As i said earlier, God help any partner of the OP's ex's.

Imagine meeting a man who has a kid with a nightmare, controlling, and toxic ex like this?

Fuck that.

And it's clear as day that the OP wants him back. That is why she did her best to ruin his relationship with his girlfriend.

FaithHopeCharityDesperation · 12/03/2018 09:50

*I asked the op a number of times if it was a choice of contact at place x with her or no contact.

She did not answer me once, which gives the impression that it was all or nothing*

'She did not answer once' gives one conclusion only:

That she did not answer.

sunshineintheclouds · 12/03/2018 09:50

And yes I feel very sad for the child involved it is not right for any parent to pull shit like this

redandsilver · 12/03/2018 09:50

@Reanimated

We all know the girlfriend did not DEMAND anything.

The OP is making it up.

MyRelationshipIsWeird · 12/03/2018 09:50

And casual boyfriends/girlfriends demanding to be prioritized over friends/family/DC is usually a warning signal to dump and move on. After 8 months wanting to be prioritised over the EX is a signal that you respect yourself.
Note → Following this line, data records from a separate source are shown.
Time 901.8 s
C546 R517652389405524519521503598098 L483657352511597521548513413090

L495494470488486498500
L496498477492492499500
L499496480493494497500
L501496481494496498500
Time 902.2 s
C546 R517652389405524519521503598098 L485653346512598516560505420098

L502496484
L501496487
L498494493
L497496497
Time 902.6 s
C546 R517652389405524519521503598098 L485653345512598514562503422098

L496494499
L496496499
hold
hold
FaithHopeCharityDesperation · 12/03/2018 09:51

And yes I feel very sad for the child involved it is not right for any parent to pull shit like this

'Pull shit like this' being amicable co-parenting?! Confused

sunshineintheclouds · 12/03/2018 09:51

Wink yes OK

Wtfdoipick · 12/03/2018 09:52

Completely make something up, and run with it. including selective quoting and misrepresentation. I was only pointing out that no it doesn't mean it's necessarily a mature way to behave

sunshineintheclouds · 12/03/2018 09:53

You don't refuse contact because you can't be present.

Very good amicable co-parenting

MiniEggMeister · 12/03/2018 09:53

Not in this situation Almostdone. Both people have partners. If it's all about encouraging/developing good relationships etc etc why aren't they all celebrating together and showing dc they can ALL get along. Mum being smug about the gf being dumped is rather sad itself.
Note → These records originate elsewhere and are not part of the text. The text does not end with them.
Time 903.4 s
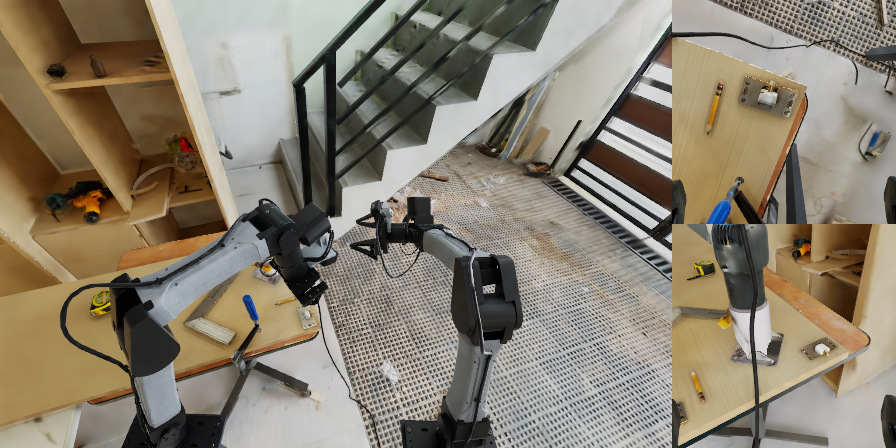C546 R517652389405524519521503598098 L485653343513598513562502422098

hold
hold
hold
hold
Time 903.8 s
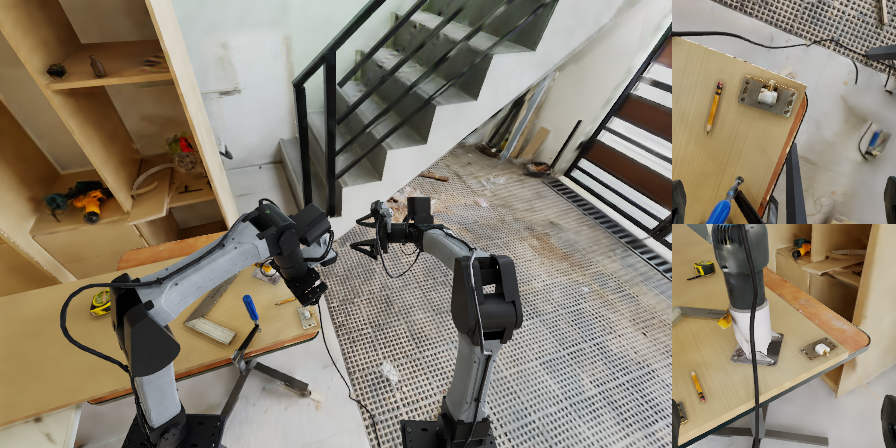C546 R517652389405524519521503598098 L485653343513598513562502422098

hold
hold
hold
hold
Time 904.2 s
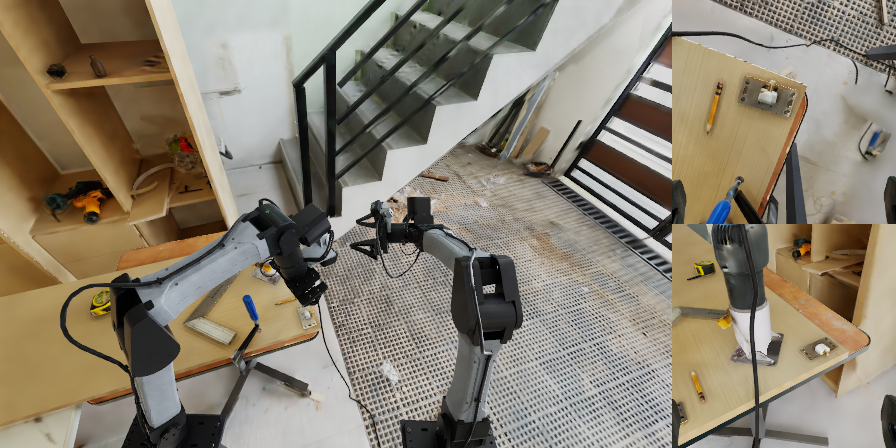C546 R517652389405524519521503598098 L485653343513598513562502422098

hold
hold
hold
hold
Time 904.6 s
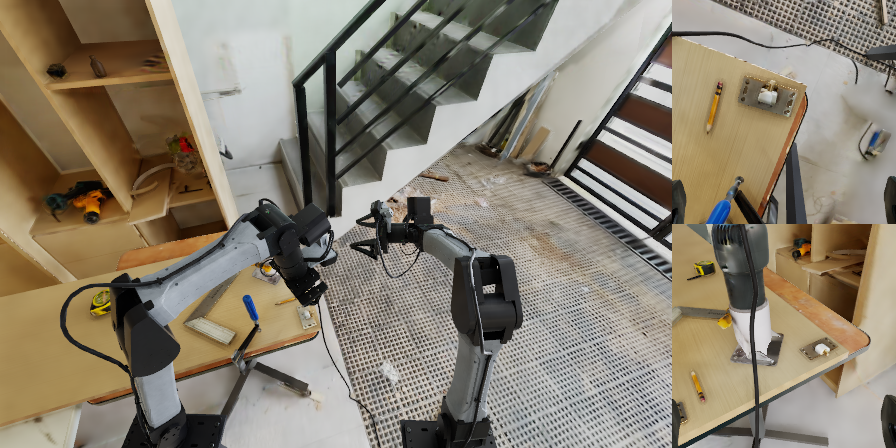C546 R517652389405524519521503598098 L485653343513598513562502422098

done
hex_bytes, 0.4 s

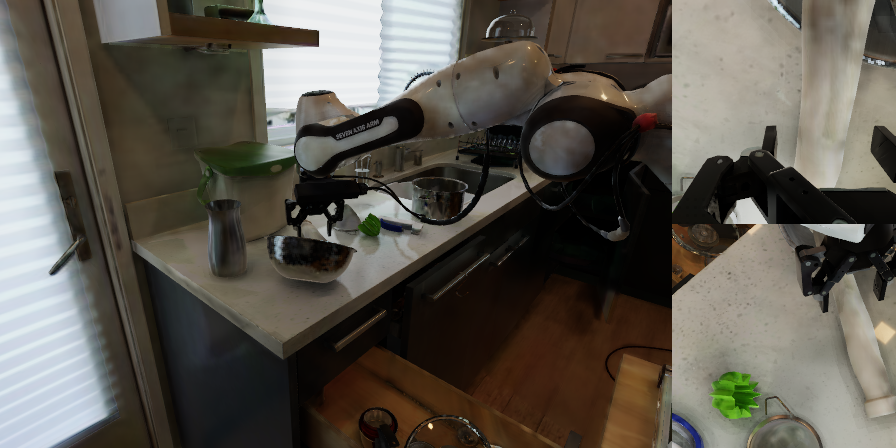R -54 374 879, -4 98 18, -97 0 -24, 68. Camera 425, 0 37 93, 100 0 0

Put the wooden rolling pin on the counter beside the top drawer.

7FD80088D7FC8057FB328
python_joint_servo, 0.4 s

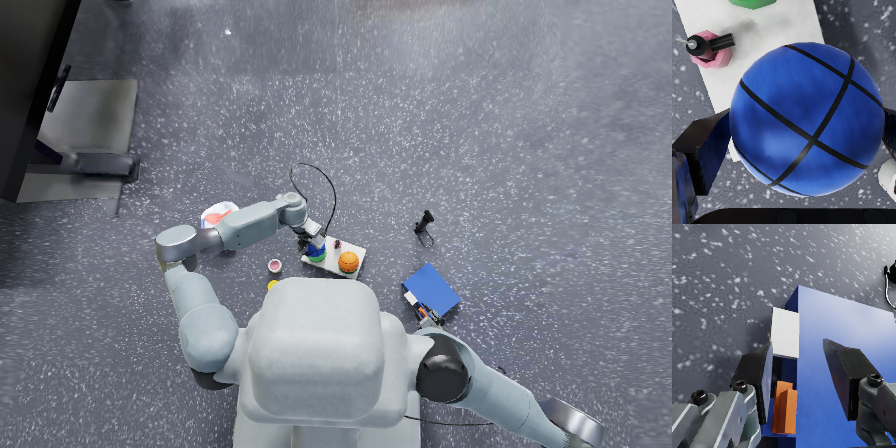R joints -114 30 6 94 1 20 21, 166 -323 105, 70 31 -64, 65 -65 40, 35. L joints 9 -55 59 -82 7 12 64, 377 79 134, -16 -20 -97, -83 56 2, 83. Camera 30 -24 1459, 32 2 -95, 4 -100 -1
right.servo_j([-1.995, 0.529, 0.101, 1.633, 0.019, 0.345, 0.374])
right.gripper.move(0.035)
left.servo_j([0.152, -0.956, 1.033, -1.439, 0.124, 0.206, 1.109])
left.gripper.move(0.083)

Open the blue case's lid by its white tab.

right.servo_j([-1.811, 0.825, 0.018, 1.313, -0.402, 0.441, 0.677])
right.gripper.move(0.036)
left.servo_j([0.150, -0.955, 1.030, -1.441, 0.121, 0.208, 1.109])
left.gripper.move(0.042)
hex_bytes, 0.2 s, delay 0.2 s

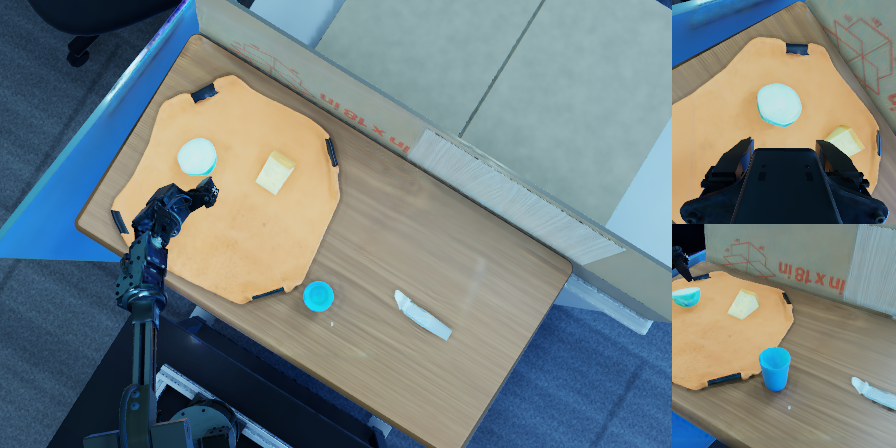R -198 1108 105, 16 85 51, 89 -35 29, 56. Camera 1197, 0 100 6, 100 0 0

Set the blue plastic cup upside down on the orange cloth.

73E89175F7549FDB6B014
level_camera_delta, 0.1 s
FaithHopeCharityDesperation · 12/03/2018 09:53

You don't refuse contact because you can't be present.

I must have missed where the OP said she does this.

Can you point me to it?

snewsname · 12/03/2018 09:54

You've moved on from your ex relationship. Perhaps the gf perceived the ex hasn't properly? Could this be actually true? Could it be that he says he's over you but is secretly hoping to get back together?

It's great that you can put your ds first and it's great that you get on whatever your ex's feelings. That shouldn't change.

Whether the gf is right or wrong to have finished the relationship is dependent on whether he's properly invested in her or not. Whether her perception is right or wrong. Whether it's jealousy or real concern. But that's between the two of them and not your problem. You don't need to change your actions or feel guilty.